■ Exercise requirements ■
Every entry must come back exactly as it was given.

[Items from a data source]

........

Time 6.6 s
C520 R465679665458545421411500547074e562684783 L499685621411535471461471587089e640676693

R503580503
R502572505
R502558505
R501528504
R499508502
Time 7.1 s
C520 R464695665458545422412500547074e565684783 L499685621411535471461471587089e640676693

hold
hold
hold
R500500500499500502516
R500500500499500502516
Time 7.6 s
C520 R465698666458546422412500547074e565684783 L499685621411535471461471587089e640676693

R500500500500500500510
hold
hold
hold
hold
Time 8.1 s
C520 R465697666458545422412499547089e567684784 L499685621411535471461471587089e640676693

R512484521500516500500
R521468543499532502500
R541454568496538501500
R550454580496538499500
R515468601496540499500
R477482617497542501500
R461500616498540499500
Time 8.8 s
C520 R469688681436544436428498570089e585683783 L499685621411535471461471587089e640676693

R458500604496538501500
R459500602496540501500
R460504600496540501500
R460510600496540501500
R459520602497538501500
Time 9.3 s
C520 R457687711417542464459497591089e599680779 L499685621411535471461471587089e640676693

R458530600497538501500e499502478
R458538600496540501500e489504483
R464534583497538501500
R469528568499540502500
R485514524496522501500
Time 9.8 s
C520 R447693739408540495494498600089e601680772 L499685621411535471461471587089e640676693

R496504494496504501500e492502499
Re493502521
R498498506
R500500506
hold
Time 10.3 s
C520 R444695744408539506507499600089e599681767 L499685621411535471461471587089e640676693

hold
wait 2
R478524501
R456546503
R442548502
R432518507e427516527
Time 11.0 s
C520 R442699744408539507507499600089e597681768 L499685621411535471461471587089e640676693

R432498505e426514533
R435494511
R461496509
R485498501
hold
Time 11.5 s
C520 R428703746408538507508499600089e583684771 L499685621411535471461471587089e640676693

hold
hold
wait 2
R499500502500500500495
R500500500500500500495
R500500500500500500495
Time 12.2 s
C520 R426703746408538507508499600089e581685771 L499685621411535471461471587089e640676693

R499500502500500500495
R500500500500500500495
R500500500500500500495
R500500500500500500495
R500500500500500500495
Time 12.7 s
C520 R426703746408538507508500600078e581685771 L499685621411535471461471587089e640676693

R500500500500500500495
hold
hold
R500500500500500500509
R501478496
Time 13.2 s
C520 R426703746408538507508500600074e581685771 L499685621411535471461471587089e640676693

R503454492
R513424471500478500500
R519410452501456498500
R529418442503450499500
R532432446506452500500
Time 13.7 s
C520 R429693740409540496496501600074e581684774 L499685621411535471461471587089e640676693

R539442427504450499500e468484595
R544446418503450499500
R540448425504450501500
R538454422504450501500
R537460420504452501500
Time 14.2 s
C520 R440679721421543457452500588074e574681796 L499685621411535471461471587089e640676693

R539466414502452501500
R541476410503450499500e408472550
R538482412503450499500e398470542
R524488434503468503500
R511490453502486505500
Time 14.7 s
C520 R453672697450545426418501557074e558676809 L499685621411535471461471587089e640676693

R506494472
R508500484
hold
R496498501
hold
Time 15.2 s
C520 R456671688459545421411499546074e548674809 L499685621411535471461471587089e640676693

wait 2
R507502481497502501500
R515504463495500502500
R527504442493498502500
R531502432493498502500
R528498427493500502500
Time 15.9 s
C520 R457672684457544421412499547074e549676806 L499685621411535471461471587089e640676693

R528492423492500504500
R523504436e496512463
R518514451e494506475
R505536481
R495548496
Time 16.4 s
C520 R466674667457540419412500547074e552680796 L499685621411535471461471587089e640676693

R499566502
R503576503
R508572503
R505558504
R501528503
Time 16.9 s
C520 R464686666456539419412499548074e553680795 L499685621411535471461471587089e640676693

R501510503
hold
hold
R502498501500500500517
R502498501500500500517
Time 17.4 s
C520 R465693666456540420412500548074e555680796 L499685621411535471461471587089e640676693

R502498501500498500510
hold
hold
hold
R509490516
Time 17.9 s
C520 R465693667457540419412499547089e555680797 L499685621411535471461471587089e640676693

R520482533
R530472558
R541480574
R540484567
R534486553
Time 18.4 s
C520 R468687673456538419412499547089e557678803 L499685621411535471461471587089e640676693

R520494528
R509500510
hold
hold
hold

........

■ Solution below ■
Time 6.6 s
C520 R465679665458545421411500547074e562684783 L499685621411535471461471587089e640676693

R503580503
R502572505
R502558505
R501528504
R499508502
Time 7.1 s
C520 R464695665458545422412500547074e565684783 L499685621411535471461471587089e640676693

hold
hold
hold
R500500500499500502516
R500500500499500502516
Time 7.6 s
C520 R465698666458546422412500547074e565684783 L499685621411535471461471587089e640676693

R500500500500500500510
hold
hold
hold
hold
Time 8.1 s
C520 R465697666458545422412499547089e567684784 L499685621411535471461471587089e640676693

R512484521500516500500
R521468543499532502500
R541454568496538501500
R550454580496538499500
R515468601496540499500
R477482617497542501500
R461500616498540499500
Time 8.8 s
C520 R469688681436544436428498570089e585683783 L499685621411535471461471587089e640676693

R458500604496538501500
R459500602496540501500
R460504600496540501500
R460510600496540501500
R459520602497538501500
Time 9.3 s
C520 R457687711417542464459497591089e599680779 L499685621411535471461471587089e640676693

R458530600497538501500e499502478
R458538600496540501500e489504483
R464534583497538501500
R469528568499540502500
R485514524496522501500
Time 9.8 s
C520 R447693739408540495494498600089e601680772 L499685621411535471461471587089e640676693

R496504494496504501500e492502499
Re493502521
R498498506
R500500506
hold
Time 10.3 s
C520 R444695744408539506507499600089e599681767 L499685621411535471461471587089e640676693

hold
wait 2
R478524501
R456546503
R442548502
R432518507e427516527
Time 11.0 s
C520 R442699744408539507507499600089e597681768 L499685621411535471461471587089e640676693

R432498505e426514533
R435494511
R461496509
R485498501
hold
Time 11.5 s
C520 R428703746408538507508499600089e583684771 L499685621411535471461471587089e640676693

hold
hold
wait 2
R499500502500500500495
R500500500500500500495
R500500500500500500495
Time 12.2 s
C520 R426703746408538507508499600089e581685771 L499685621411535471461471587089e640676693

R499500502500500500495
R500500500500500500495
R500500500500500500495
R500500500500500500495
R500500500500500500495
Time 12.7 s
C520 R426703746408538507508500600078e581685771 L499685621411535471461471587089e640676693

R500500500500500500495
hold
hold
R500500500500500500509
R501478496
Time 13.2 s
C520 R426703746408538507508500600074e581685771 L499685621411535471461471587089e640676693

R503454492
R513424471500478500500
R519410452501456498500
R529418442503450499500
R532432446506452500500
Time 13.7 s
C520 R429693740409540496496501600074e581684774 L499685621411535471461471587089e640676693

R539442427504450499500e468484595
R544446418503450499500
R540448425504450501500
R538454422504450501500
R537460420504452501500
Time 14.2 s
C520 R440679721421543457452500588074e574681796 L499685621411535471461471587089e640676693

R539466414502452501500
R541476410503450499500e408472550
R538482412503450499500e398470542
R524488434503468503500
R511490453502486505500
Time 14.7 s
C520 R453672697450545426418501557074e558676809 L499685621411535471461471587089e640676693

R506494472
R508500484
hold
R496498501
hold
Time 15.2 s
C520 R456671688459545421411499546074e548674809 L499685621411535471461471587089e640676693

wait 2
R507502481497502501500
R515504463495500502500
R527504442493498502500
R531502432493498502500
R528498427493500502500
Time 15.9 s
C520 R457672684457544421412499547074e549676806 L499685621411535471461471587089e640676693

R528492423492500504500
R523504436e496512463
R518514451e494506475
R505536481
R495548496
Time 16.4 s
C520 R466674667457540419412500547074e552680796 L499685621411535471461471587089e640676693

R499566502
R503576503
R508572503
R505558504
R501528503
Time 16.9 s
C520 R464686666456539419412499548074e553680795 L499685621411535471461471587089e640676693

R501510503
hold
hold
R502498501500500500517
R502498501500500500517
Time 17.4 s
C520 R465693666456540420412500548074e555680796 L499685621411535471461471587089e640676693

R502498501500498500510
hold
hold
hold
R509490516
Time 17.9 s
C520 R465693667457540419412499547089e555680797 L499685621411535471461471587089e640676693

R520482533
R530472558
R541480574
R540484567
R534486553
Time 18.4 s
C520 R468687673456538419412499547089e557678803 L499685621411535471461471587089e640676693

R520494528
R509500510
hold
hold
hold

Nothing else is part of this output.